At first sight Chelsea had christened her hotel the Raffles of Nepal. The all-white interior, combined with punkah fans that adorned the ceilings of the first-floor rooms as well as the bedrooms, reminded her of a trip she had once taken to Singapore. Everyone ought to experience Raffles Hotel at least once.
But unless the weather improved, she wouldn’t be switching on the fan in her bedroom. She imagined July and August really heated up, but early May was still reliving the crisp spring days of April.
Even so, she’d heard that on Everest it was easy to get sunburned by the reflected rays piercing the thin air. At least, she’d read it in one of the Everest books she’d brought to read on the plane.
“And you’re still a long way from there, bébé,” she mused.
Paris felt like a lifetime ago. Maybe it was? Sooner or later everything was bound to change. Her job at IBIS looked likely to be the first casualty now that her responsibilities to Tedman Foods and its employees had increased ten thousandfold.
A server dressed in a short white jacket appeared in her peripheral vision. “Can I bring you something, lady? A cocktail? Some tea?”

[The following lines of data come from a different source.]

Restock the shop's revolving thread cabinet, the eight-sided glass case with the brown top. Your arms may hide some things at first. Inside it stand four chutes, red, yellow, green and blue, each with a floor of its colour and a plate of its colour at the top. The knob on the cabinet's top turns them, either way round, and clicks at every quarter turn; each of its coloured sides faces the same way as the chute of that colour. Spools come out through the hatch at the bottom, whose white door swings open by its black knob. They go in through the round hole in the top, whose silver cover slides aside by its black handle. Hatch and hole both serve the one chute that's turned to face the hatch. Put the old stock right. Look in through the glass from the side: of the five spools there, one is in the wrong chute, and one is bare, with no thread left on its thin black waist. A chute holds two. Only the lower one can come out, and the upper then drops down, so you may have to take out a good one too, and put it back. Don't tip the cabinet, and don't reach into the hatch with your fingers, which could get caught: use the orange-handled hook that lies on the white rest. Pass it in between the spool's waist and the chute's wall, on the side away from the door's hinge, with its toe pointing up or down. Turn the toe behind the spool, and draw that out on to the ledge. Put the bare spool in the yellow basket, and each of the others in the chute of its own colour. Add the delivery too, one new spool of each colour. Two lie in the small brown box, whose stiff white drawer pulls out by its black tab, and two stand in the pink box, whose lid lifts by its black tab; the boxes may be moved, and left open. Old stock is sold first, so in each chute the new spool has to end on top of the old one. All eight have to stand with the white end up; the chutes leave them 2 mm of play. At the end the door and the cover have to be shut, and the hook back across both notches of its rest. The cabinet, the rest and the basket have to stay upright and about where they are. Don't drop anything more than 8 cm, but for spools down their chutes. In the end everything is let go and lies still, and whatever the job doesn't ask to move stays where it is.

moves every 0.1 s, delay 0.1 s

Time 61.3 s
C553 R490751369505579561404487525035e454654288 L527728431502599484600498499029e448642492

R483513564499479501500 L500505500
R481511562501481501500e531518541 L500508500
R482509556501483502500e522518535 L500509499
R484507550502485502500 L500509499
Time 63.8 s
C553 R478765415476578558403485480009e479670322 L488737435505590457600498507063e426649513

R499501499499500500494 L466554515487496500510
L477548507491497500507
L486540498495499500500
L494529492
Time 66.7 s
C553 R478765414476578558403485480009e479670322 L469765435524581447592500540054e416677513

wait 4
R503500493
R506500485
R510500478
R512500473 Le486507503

She looked up at the steward. He was very young and no doubt glad of work that didn’t entail carting seventy-five pounds or more up a mountain, strapped to his back with a strip of webbing across his forehead to balance the weight.
“No, thank you. I’m going inside for lunch as soon as my friend arrives.”
The chairs of the veranda weren’t the high-backed cane found at the Raffles Hotel in Singapore, but the seating did provide Chelsea with a comfortable spot to formulate her plan of attack while she watched for Kurt to arrive.
What had she just called him? Her friend? She wasn’t certain they could ever be friends. Lovers or enemies? Only time would tell. Her brain said be wary, but her body had a mind of its own.
She rested her head on the back of her chair and let the peace soak into her. The veranda was fairly deserted. Tourists didn’t pay the fortune it cost to get here to waste their time watching Everest from afar. An idea about that had occurred to her that morning over breakfast, but would Kurt go along with it?
Kurt Jellic. Now, there was a man of contrasts. He looked rough, hard-bitten with his unshaven face and dark, almost black Gypsy eyes. Not what she had expected when Atlanta had said in her letter that he was a New Zealander. She tried to picture Kurt, with sun-bleached hair and light blue irises, sliding down a wave on a surfboard, her former stereotypical idea of a New Zealander.
It didn’t take, but she couldn’t discard the impressions that came from being held against his long, lean-limbed body, while her life trembled on the edge of the knife blade in his hand.
Color and heat rushed to her face and scorched her insides with a sudden rush of arousal. He’d certainly proved he was human…and the attraction was mutual.
Would it be an underhanded trick to use that attraction against him? Despite his initially forbidding appearance, Kurt had turned out to be a nice guy. Hadn’t he listened to her without complaining while she provided him with proof positive she had been the kind of spoiled teenage witch he probably hated?
A teenage witch who had fought against losing the closest thing to a mom she had ever known.
Her eyes welled with unshed tears. Damn, Atlanta’s death had made Chelsea’s intentions of saying, “I’m sorry, sis—I didn’t mean it” an impossibility. There was only one thing she could do for her now. One last thing.
Her tear ducts overflowed before she could prevent it.
They had been doing a lot of that lately. Chelsea opened her eyes wide to halt the hot slide of teardrops onto her cheeks, and then changed her mind. Scrunching her eyelids together to form narrow slits, she let her full weight sag against the cushions in an attempt to relax.
The rustle of prayer flags accompanied the sighs that whispered over her lips until a few minutes later she hovered on the edge of sleep and the world around her became a jumble of light and dark shapes.